Don't Fear the Unsubscribe

One of the things that every email marketer fears is the dreaded “unsubscribe” notifications. We work hard to build our email lists and so much effort goes into gaining every email subscriber you have.

So, when someone opts out of receiving email campaigns and newsletters that you’ve worked hard to develop, it can be disappointing. It can even feel a little personal.

Therefore, it’s almost instinctual to want to make the unsubscribe process more difficult. We have hopes that if the unsubscribe link is a little buried or requires multiple steps to complete, consumers will abandon the attempt and stay on your list.

There have been countless tactics used over the years to make unsubscribing as difficult as possible while still adhering to FTC regulations. Even some of the largest brands out there are using intentionally confusing, multi-step requirements to successfully opt-out of mailings and notifications.
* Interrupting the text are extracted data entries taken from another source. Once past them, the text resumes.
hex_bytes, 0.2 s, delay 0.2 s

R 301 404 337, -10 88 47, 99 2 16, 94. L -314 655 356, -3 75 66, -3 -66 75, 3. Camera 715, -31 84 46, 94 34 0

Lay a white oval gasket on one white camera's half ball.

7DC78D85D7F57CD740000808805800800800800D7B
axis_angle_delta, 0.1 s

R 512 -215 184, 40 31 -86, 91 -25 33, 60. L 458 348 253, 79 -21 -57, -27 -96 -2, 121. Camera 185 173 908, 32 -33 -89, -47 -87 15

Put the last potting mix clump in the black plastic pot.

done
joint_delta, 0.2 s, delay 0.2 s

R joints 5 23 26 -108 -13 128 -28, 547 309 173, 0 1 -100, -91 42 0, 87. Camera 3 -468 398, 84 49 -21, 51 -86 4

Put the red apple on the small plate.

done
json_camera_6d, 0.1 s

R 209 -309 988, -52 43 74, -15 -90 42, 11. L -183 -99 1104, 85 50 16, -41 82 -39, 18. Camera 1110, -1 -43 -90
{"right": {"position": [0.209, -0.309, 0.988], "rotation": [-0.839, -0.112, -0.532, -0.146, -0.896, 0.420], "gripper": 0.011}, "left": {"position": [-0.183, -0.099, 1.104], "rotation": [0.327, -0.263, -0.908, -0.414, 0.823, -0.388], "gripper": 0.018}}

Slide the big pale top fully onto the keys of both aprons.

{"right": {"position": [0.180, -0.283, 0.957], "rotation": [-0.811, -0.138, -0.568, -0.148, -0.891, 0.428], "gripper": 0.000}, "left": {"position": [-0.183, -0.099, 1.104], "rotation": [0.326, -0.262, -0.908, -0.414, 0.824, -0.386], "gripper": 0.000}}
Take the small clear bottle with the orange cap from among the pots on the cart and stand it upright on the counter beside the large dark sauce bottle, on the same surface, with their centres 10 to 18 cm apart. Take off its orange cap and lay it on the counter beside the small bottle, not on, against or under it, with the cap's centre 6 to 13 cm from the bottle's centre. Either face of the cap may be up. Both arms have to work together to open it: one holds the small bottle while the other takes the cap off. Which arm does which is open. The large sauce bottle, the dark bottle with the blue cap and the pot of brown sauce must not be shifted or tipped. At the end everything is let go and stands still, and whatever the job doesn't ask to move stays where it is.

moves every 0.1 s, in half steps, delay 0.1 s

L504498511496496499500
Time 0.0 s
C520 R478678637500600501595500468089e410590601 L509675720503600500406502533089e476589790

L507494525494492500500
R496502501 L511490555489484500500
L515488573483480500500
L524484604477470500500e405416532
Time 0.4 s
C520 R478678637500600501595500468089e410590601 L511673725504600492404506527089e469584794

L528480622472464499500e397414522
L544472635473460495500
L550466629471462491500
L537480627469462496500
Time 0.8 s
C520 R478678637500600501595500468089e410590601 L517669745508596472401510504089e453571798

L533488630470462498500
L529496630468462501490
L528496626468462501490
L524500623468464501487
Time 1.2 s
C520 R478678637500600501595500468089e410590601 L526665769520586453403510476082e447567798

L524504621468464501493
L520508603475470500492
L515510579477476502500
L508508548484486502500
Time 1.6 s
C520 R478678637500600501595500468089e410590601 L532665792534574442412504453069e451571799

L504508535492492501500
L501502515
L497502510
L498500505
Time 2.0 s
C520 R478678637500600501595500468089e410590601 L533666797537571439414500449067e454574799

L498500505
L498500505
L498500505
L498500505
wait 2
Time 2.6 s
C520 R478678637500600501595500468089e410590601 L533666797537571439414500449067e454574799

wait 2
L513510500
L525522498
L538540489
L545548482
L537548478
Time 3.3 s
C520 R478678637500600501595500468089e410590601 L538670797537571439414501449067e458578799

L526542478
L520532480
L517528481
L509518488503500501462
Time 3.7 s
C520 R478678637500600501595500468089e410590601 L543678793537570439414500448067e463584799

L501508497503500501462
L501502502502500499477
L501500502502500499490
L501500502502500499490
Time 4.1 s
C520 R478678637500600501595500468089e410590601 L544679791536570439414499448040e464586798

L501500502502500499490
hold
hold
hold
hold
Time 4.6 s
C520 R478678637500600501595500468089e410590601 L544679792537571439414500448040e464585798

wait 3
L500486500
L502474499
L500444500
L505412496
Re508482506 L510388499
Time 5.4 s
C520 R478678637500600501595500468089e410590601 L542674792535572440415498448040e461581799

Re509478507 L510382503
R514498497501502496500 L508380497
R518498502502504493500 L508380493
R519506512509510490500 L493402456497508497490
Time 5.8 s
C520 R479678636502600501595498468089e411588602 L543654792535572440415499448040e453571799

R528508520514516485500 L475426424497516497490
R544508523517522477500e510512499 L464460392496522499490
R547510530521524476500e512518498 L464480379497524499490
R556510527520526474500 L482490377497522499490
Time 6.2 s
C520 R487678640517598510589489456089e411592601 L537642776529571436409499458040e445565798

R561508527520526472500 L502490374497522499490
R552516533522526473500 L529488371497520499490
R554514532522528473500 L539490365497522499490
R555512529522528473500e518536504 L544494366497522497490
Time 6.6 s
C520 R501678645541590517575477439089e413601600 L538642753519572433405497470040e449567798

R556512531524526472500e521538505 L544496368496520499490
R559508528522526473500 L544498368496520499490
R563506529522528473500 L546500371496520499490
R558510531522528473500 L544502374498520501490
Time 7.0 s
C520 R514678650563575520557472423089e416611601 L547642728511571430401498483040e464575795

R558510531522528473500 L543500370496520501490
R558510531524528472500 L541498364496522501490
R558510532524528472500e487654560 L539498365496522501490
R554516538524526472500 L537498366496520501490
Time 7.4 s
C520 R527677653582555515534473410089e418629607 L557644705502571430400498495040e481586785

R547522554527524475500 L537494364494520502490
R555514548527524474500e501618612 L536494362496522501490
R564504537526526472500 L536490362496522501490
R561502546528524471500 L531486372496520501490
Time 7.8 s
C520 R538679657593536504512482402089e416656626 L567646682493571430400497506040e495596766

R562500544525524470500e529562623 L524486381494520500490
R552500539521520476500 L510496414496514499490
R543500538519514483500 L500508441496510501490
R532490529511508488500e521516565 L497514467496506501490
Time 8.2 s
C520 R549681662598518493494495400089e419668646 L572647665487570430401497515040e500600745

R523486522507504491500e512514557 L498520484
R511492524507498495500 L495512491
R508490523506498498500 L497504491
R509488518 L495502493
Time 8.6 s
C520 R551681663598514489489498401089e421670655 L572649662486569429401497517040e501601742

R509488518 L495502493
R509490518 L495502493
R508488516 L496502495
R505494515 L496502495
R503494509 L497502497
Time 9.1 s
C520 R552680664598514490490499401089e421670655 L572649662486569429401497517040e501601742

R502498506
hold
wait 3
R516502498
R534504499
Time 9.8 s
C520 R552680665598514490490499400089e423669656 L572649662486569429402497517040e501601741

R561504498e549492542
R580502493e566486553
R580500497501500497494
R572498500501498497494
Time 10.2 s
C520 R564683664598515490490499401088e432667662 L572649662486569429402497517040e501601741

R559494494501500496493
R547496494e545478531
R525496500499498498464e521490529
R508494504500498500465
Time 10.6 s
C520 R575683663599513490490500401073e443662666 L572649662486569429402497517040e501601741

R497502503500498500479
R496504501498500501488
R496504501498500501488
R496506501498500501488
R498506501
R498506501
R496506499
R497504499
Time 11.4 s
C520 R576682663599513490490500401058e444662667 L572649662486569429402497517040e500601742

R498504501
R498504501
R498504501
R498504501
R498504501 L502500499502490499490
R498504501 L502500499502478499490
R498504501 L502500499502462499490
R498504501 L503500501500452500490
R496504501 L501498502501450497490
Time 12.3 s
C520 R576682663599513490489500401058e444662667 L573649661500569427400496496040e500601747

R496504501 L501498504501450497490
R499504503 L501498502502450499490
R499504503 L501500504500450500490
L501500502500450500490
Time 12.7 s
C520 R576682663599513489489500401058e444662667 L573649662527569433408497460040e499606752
This is a huge mistake – being shady in this regard not only jeopardizes your relationship with your consumer, but can have long-standing, damaging consequences to your ability to reach future customers.

Consider these two major consequences of a poor opt-out setup:

1. There are much worse things than an opt-out

A recent study by MarketingSherpa and MECLABS Institute showed that close to half of people that unsubscribe from emails cite email volume as the reason they opt-out. We live in a time in which inbox anxiety is at an all time high. Consumers are literally stressed out by the amount of email in their inbox. Eliminating the unnecessary emails is among the first steps to resolving this. 

When a person has made the decision to unsubscribe due to volume, this is goal-oriented and probably bigger than you. Sure, you can make the unsubscribe process difficult for them I      n hopes that they’ll abandon the process and stay on your mailing list, but that doesn’t necessarily mean that they won’t pursue the next option to stop your emails – blocking or marking your email as spam.

When this happens, you’ve lost much more than just a potential customer. You’ve put your reputation at risk.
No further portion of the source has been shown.